Having undertaken verification activities, ML verification evidence should be collated and reported in terms that are meaningful to the safety engineer with respect to the ML safety requirements and the operating environment. The verification evidence shall be comprehensive and shall clearly demonstrate coverage with respect to the dimensions of variability, and combinations thereof, relevant to the ML safety requirements.
Examples of verification evidence from testing:
DeepXplore [51] and DeepTest [63] provide evidence that can be thought of as similar to software coverage tests for deep neural networks. This technique considers the firing of neurons in a network when exposed to the data samples in the training set. While this is not strictly analogous to traditional coverage measures it allows for the identification of those input samples which are ‘corner‐cases’ with respect to the training data.
DeepRoad [68] utilises Generative Adversarial Network (GAN) based techniques to synthesize realistic and diverse driving scenarios in order to find inconsistencies in autonomous driving systems. The evidence should enumerate the scenarios examined and the results of the model when presented with these samples as well as the ground truth labels.

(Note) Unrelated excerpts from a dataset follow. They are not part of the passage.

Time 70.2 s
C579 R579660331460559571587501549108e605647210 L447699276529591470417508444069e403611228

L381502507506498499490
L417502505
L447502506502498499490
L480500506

Examples of verification evidence from formal verification:
Local robustness property [30]: given a deep neural network and an input region defined by a data sample, local robustness defines a region around the input for which the output of the function defined by the neural network remains unaltered. Evidence is then the samples verified and the dimension of the region for which robustness is proved.
DeepSafe [24] identifies ‘safe regions’ in the input space for classification problems. The input space is first partitioned into regions that are likely to have the same label. These regions are then checked for targeted robustness (i.e. no point in the space can be mapped to a specific incorrect label). More concretely, when considering an unmanned aircraft control system, DeepSafe was able to identify regions for the inputs to the system for which a ‘weak left’ turn advisory would always be returned.